Clinical characteristics of the 78 participants are presented in Table 1 as mean ± standard deviation, or number of subjects (percentage). The calculated mean age for both groups was 65.4 for PC and 70.5 for BPH patients, respectively. Overall, patients diagnosed with PC were younger than those with BPH (p < 0.05). Positive surgical margins (PSM) were detected in four patients with PC, and only two of them had BCR following local treatment.

Table 1. Clinical characteristics of all participants in the study.

The frequency of all tested SNP genotypes in patients within each group is presented in Table 2. Statistically significant results regarding risk genotype distribution within the two groups were obtained for only two out of four analyzed SNPs. Therefore, from the analyzed data, we found that the heterozygous genotype of the rs2735839 (KLK3-KLK2 intragenic region) polymorphism was the most frequent within the BPH group (p = 0.042). For the rs4054823 (17p12 intragenic region), the frequency of the CT and TT genotypes were significantly higher within the PC group compared to the BPH group (p < 0.001). Within the BPH group, the CC genotype had the highest frequency (43%). Regarding the two SLCO genes, for both rs12422149 (SLCO2B1) and rs4149117 (SLCO1B3), the most frequent genotype was the GG (74%—PC group; 61%—BPH group) and the TT genotype, respectively (74%—PC group; 72%—BPH group).

Table 2. Genotype frequency of the analyzed SNPs within the PC and BPH groups.

The risk allele frequency for all four SNPs was calculated.
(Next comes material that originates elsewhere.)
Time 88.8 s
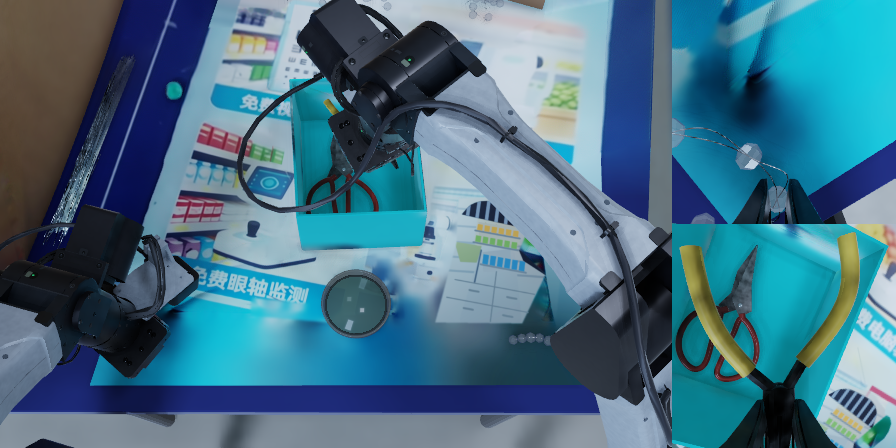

By evaluating the allele distribution within the two groups, we have identified a significantly higher carrier frequency of the T risk-allele of rs4054823 polymorphism within PC patients compared with the BPH group, with a 2.55-fold increased risk for PC (OR = 2.55, 95%CI: 1.44–4.52, p < 0.001). In this case, the OR is significantly different from 1, and, consequently, there is an increased RR in the PC group compared to the BPH group (Table 3).

Table 3. Association between all four SNPs tested and PC.
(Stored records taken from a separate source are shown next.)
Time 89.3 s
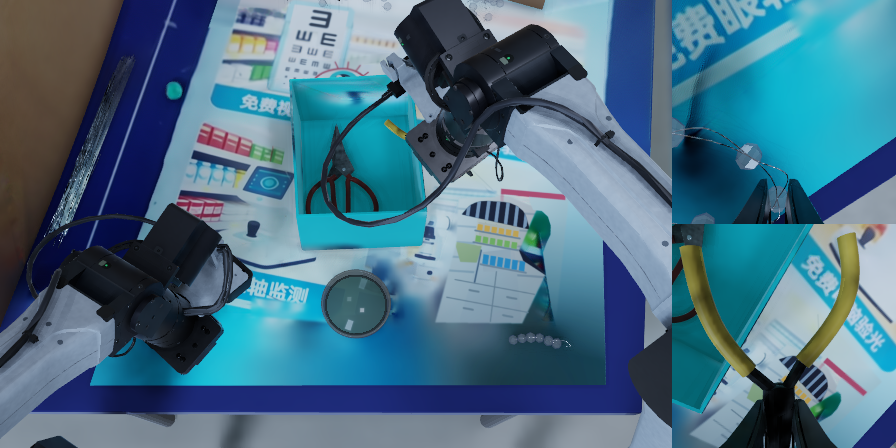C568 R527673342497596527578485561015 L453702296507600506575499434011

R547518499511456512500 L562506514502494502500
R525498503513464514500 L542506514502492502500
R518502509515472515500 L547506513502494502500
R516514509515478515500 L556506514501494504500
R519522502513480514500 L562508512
In order to investigate whether the combined presence of particular gene polymorphisms affects the onset of PC, we examined the cumulative effect of high-risk alleles on PC. In this analysis, we included all four SNPs selected (rs4054823, rs4149117, rs12422149, and rs2735839). The previous analysis revealed that only one SNP showed an independently significant association with PC (rs4054823). The proportions of PC and BPH cases were grouped according to the number of risk alleles that they carried (Figure 1). Generally, the percentage of patients from both groups increased within the subgroups with more than one risk allele; the highest percentage was registered for patients who were carriers of six risk alleles (31% of PC and 32% of BPH). A significant difference was observed between PC and BPH patients when analyzing the distribution of risk alleles within the two study groups; the carriers of eight risk alleles within the PC group were significantly more frequent than the ones within the BPH group (p = 0.0023).

Figure 1. Distributions of risk alleles among patients with PC and BPH.
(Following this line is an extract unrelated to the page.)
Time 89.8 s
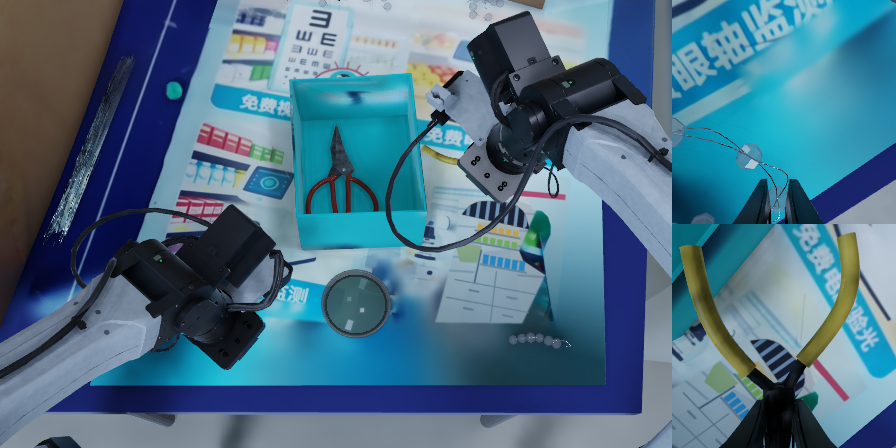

The risk for PC increased significantly with the number of risk alleles (Figure 2). The total risk of PC given by the combination of these four genetic variants was increased to 52%. Therefore, individuals carrying all eight risk alleles of the four SNPs tested had a 1.5-fold increased risk for developing PC compared with the BPH group (OR = 1.49, 95%CI: 1.11–2.10, p = 0.0058).

Figure 2. Risk alleles distribution within the PC group.

The combined effect of the four selected SNPs was analyzed using a logistic regression model (Table 4). The analysis revealed a stronger cumulative association with PC (p = 0.001). The cumulative OR associated with these four regions was 1.42-fold among those subjects who were carriers of at least one risk allele copy at each specific region, compared with subjects without any of these factors.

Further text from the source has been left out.